UPDATE 4:58 P.M.: Following initial publication this report, Schumer spokeswoman Meredith Kelly told the Washington Free Beacon in an email that the senator "plans to co-sponsor Sen. Menendez’s new sanction legislation when it is introduced."
Kelly did not respond to subsequent questions about why Schumer had not already signed on to co-sponsor the legislation, which has been public and in the works for months. Kelly did not specify if Schumer would sign onto the legislation that will be up for a vote in the Senate Banking Committee later this week, which Menendez may not back.
Sen. Mark Kirk (R., Ill.) is poised to file new Iran sanctions legislation on Monday with or without the support of key Democrats who have backed the bill in the past, including Sens. Robert Menendez (D., N.J.) and Chuck Schumer (D., N.Y.), according to sources familiar with the ongoing negotiations.
New sanctions on Iran have become a political hot-button issue on Capitol Hill in recent weeks, with the White House and top Democrats launching a full-court press to prevent the bill from coming to a vote.

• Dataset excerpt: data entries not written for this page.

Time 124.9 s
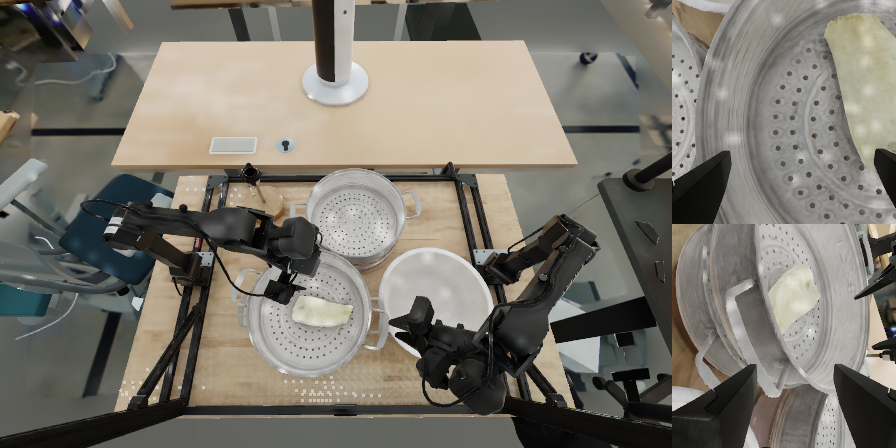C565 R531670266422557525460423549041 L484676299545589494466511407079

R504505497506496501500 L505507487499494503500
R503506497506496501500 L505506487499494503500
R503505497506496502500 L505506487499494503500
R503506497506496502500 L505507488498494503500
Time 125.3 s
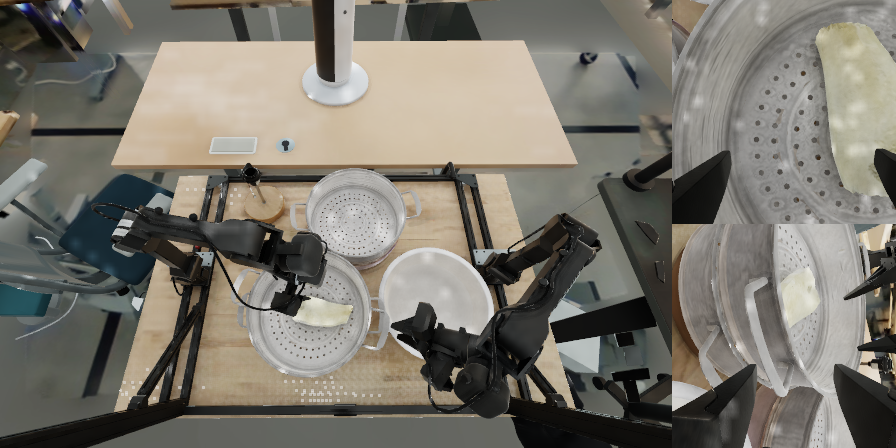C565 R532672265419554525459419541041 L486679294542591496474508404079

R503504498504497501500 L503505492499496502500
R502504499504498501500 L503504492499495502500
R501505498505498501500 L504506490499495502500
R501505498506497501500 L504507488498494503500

President Barack Obama has already vowed to veto the legislation if it passes, citing concerns that Iran will abandon negotiations with the United States over its contested nuclear program.
The White House’s aggressive campaign to derail the bill appears to be bearing fruit.

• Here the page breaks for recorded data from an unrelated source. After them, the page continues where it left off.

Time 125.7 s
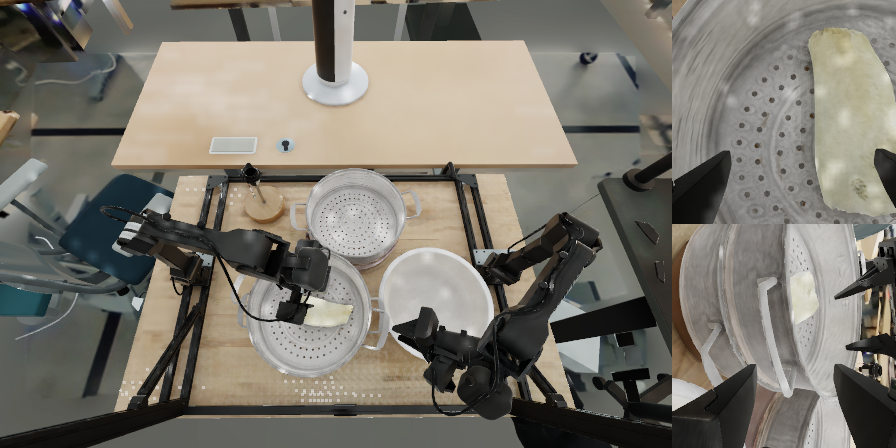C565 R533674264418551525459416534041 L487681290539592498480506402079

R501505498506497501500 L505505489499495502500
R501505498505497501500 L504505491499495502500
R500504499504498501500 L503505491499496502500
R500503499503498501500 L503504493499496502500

Menendez, the Senate Foreign Relations Committee’s ranking member and key Democratic voice backing new sanctions, is now hinting that he may rally Democrats to delay a vote until March.
Meanwhile, Schumer has signaled to reporters that he intends to "cosponsor the bill," though multiple attempts to confirm this information with his office were not returned. Schumer supported past versions of the sanctions bill that never came to a vote in the Democratic-controlled Senate.
When former Senate Majority Leader Harry Reid (D., Nev.) killed sanctions legislation last year, Schumer offered tough rhetoric in support of the bill.
"The bottom line is very simple. It’s pretty logical that it’s sanctions, tough sanctions that brought them to the table," he said in December 2013. "If they think they can ease up on the sanctions without getting rid of their nuclear capabilities, they’re– they’re going to do that. So we have to be tough."
However, now that new Majority Leader Mitch McConnell (R., Ky.) has promised a vote on the bill, Democrats such as Schumer have avoided speaking out.
Like Schumer, Menendez’s office also maintained radio silence when contacted Sunday and Monday about his support for the new sanctions bill.
Kirk’s office also declined to comment.
A source with the American Israel Public Affairs Committee (AIPAC), the nation’s most prominent pro-Israel lobbying outfit, confirmed that Kirk is "likely" to introduce the new sanctions bill Monday and that it will head to a vote in the Senate Banking Committee on Thursday.
AIPAC supports the sanctions legislation, according to the source.
Supporters of new sanctions argue that they are key to maintaining pressure on Iran and keeping the country negotiating in good faith. The bill, rather than immediately imposing new sanctions, would only become effective if the United States and Iran fail to reach a final deal by late March.
Sources familiar with the process said that timing is critical to ensure the sanctions are effective. If Menendez and other Democrats delay a vote on the bill until the end of March, senators will not be able to revive the legislation until April 13, when Congress returns to Washington after a two-week break.
This would effectively prevent the Senate from passing any new sanctions until talks with Iran are scheduled to end, a move that dampens the benefits of new penalties.
Menendez told The Hill that he would only introduce and back the bill "when he’s ready," leaving the door open for Kirk to go at it alone.
Menendez is said to be circulating a letter to fellow Democrats advocating in favor of delaying a vote on new sanctions.
It will not be entirely clear which senators are supporting the bill until an official list is released later this week.
One senior Senate aide complained that the chaotic situation with new sanctions is due to Obama’s missteps at the negotiating table with Iran.
"We of course wouldn't be having this discussion if this administration hadn't negotiated away its best card up front," the source said. "They shouldn't have lifted the sanctions before reaching a deal."
"If sanctions were what brought them to the table—and I think that's true—why remove the sanctions as soon as they get there, but before a deal?" the source asked. "They took a situation where they could have been negotiating from strength—holding a card the other side needed—to one of weakness. It should not have happened."
Senior State Department officials told Congress last week that the administration’s goal in talks is to delay Iran from producing a nuclear weapon by about a year. The White House is less interested in dismantling Iran’s program in full and has said that Tehran could retain some of its infrastructure to enrich uranium, the key component in a nuclear weapon.